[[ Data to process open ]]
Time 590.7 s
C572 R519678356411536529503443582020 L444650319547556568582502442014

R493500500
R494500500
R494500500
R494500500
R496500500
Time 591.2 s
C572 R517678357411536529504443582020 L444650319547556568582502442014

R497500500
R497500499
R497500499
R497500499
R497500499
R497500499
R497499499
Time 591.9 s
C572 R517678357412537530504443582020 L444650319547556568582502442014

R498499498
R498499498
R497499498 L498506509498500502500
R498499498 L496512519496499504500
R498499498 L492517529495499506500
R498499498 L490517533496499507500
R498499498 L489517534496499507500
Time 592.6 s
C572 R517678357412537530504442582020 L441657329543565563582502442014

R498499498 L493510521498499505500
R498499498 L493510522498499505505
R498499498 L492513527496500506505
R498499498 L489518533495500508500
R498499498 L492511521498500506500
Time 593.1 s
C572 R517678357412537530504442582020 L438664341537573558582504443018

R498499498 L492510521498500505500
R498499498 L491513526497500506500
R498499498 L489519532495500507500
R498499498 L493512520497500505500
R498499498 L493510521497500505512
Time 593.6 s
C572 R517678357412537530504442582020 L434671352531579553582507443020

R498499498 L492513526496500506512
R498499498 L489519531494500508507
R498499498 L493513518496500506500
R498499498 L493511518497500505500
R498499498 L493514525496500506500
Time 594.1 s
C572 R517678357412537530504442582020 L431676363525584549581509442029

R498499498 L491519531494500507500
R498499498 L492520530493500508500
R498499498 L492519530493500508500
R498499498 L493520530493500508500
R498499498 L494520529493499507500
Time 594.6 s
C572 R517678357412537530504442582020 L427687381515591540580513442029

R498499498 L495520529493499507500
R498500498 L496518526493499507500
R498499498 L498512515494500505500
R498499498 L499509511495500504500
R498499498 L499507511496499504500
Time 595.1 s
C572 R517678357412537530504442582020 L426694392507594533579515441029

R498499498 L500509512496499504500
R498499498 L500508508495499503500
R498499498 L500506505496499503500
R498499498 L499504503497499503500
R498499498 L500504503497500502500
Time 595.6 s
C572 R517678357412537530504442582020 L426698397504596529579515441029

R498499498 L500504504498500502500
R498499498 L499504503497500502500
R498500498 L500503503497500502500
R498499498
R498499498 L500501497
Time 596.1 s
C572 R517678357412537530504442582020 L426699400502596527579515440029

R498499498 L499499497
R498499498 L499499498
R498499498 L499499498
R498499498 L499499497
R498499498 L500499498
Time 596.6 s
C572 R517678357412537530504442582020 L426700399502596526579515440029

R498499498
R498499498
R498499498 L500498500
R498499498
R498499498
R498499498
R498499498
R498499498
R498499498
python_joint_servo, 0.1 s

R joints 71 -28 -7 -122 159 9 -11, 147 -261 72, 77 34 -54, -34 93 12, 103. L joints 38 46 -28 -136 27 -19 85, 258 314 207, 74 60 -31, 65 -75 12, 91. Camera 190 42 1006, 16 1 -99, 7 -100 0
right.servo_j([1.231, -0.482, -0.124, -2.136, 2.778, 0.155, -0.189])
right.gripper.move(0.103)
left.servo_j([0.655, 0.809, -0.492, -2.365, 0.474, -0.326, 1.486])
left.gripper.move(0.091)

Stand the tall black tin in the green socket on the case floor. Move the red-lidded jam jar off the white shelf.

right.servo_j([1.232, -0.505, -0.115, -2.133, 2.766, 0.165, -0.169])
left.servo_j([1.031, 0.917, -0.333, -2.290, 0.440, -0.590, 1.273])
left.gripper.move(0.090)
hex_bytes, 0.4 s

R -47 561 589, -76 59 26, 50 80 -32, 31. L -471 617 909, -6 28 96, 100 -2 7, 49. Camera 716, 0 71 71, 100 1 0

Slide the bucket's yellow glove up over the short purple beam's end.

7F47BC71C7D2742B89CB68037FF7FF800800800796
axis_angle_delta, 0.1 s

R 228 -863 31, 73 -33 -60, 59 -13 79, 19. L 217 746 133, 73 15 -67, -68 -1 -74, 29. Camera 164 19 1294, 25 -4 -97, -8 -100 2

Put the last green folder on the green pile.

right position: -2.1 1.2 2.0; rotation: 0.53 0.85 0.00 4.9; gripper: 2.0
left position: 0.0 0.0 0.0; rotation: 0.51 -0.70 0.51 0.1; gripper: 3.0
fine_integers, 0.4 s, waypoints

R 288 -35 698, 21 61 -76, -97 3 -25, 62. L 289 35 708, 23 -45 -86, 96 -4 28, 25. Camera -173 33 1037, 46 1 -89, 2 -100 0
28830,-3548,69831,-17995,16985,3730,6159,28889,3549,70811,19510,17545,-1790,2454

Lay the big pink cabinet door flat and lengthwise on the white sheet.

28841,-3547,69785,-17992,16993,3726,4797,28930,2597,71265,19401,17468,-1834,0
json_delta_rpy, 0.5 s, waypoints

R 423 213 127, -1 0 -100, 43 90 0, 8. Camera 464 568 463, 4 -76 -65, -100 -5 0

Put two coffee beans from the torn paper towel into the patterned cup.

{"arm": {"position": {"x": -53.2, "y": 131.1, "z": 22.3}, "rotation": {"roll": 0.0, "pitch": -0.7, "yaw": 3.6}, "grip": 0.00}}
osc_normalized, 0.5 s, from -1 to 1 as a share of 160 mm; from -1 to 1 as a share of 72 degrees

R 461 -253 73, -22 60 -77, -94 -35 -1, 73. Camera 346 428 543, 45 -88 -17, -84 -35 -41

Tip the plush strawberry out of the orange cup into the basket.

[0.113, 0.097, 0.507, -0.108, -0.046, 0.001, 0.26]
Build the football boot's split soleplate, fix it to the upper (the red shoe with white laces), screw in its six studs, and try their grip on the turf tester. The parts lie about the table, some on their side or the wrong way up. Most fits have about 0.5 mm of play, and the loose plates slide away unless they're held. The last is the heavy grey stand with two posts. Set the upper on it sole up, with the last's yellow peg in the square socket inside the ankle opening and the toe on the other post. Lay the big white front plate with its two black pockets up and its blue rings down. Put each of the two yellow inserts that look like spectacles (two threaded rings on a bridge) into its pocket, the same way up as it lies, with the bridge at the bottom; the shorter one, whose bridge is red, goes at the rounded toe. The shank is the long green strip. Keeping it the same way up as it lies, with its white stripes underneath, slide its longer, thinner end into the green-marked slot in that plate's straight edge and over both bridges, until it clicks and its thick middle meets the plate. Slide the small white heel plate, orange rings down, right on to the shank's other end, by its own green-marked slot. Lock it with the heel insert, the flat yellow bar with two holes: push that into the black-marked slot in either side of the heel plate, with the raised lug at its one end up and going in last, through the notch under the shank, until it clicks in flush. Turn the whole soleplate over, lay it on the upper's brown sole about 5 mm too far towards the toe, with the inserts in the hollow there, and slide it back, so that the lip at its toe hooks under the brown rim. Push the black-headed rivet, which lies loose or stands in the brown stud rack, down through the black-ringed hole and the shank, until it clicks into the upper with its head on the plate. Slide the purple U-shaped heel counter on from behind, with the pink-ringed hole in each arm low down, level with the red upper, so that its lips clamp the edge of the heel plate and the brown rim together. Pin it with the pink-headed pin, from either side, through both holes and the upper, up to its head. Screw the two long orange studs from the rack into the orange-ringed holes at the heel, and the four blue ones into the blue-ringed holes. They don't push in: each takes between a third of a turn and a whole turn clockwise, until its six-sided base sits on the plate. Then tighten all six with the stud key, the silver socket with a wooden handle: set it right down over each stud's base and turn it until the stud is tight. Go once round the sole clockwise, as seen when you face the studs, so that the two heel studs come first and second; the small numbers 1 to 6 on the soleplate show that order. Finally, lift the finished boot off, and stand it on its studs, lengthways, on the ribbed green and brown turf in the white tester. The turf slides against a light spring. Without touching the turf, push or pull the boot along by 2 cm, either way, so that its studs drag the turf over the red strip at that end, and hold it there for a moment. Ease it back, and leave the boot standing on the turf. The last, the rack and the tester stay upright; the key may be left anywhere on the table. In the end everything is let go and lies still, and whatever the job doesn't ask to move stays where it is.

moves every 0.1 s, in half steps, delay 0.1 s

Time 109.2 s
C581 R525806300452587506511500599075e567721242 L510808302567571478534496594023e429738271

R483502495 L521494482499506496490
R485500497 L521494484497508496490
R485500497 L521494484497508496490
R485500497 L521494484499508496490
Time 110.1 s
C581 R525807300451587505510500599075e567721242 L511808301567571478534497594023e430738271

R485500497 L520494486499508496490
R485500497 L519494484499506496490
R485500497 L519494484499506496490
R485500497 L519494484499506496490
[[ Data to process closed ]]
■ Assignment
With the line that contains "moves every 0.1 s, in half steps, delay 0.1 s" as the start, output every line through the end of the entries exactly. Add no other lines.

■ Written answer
moves every 0.1 s, in half steps, delay 0.1 s

Time 109.2 s
C581 R525806300452587506511500599075e567721242 L510808302567571478534496594023e429738271

R483502495 L521494482499506496490
R485500497 L521494484497508496490
R485500497 L521494484497508496490
R485500497 L521494484499508496490
Time 110.1 s
C581 R525807300451587505510500599075e567721242 L511808301567571478534497594023e430738271

R485500497 L520494486499508496490
R485500497 L519494484499506496490
R485500497 L519494484499506496490
R485500497 L519494484499506496490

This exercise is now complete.